José María Peredo Pombo. Catedrático de Comunicación y Política Internacional de la Universidad Europea de Madrid

Pie de foto: Kamala Harris, senadora demócrata.

El 5 de enero la senadora Elizabeth Warren convocó a varios miles de compromisarios y simpatizantes demócratas en Des Moines, Iowa, en un estratégico y prematuro inicio de precampaña a la Presidencia de Estados Unidos en 2020. Para explorar, desde el simbólico estado donde se convoca tradicionalmente el primer caucus en las campañas electorales, la posibilidad de presentarse como candidata. Quince días después la también senadora demócrata Kamala Harris, de padre jamaicano y madre india, multicultural y diversa como Obama, ha anunciado en Washington su precandidatura a la Presidencia para suceder a Donald Trump. Los demócratas y las demócratas, al unísono y sin importar sexo ni creencia, se han lanzado a la arena electoral, antes incluso de que se abran los colegios, las primarias y los museos, cerrados por falta de acuerdo entre el republicano en minoría de la Casa Blanca y la mayoría de la Cámara de Representantes.

Algunas otras y otros políticos demócratas han iniciado también la carrera para relevar a Trump y devolver al pueblo americano, sin conflicto de género, a la senda del internacionalismo, la globalización y la igualdad de oportunidades. Para añadir al América First un sustantivo que defina mejor el concepto para lo que resta del siglo: la democracia, primero.

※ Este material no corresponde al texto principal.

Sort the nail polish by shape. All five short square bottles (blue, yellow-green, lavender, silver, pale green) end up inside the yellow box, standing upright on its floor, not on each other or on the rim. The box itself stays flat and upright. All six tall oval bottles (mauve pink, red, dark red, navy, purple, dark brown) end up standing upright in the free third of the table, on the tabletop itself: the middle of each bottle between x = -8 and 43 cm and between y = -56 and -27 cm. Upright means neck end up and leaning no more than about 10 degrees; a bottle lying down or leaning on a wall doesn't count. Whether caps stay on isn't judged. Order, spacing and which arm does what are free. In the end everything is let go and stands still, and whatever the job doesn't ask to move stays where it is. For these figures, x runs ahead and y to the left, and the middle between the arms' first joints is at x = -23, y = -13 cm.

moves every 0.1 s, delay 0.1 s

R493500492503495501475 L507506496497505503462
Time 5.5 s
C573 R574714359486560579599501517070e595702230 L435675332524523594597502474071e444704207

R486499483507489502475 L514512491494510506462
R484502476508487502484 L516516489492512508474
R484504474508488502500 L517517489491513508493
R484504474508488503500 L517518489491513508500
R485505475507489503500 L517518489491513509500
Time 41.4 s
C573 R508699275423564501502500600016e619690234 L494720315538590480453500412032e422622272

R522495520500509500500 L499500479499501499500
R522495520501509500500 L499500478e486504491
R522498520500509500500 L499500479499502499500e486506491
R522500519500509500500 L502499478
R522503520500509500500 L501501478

La democracia es la esencia perdida de este mandato. Las instituciones, la ley, los pareceres, las opiniones, los intereses transparentes, los aliados democráticos, la prensa, las elecciones libres, la expresión libre, la libertad. Y en las elecciones de 2020, la mujer. La gran protagonista sin quererlo de la campaña de 2016. La asignatura pendiente en los regímenes iliberales. La perseguida en territorios autocráticos. La gran ausente en algunas democracias consolidadas y llenas de Casados y Sánchez; de Riveras e Iglesias; de Errejones y Abascales; de Morenos y Bonillas. La gran derrotada del Brexit en el Parlamento inglés.

Los demócratas y las demócratas en Estados Unidos se han vuelto a subir a los tiempos que corren y van a proponer que las mujeres que se dedican a la política en el mundo asuman que no hay género para las ideas en democracia. Y mucho me temo que en esta ocasión nadie lo va a parar.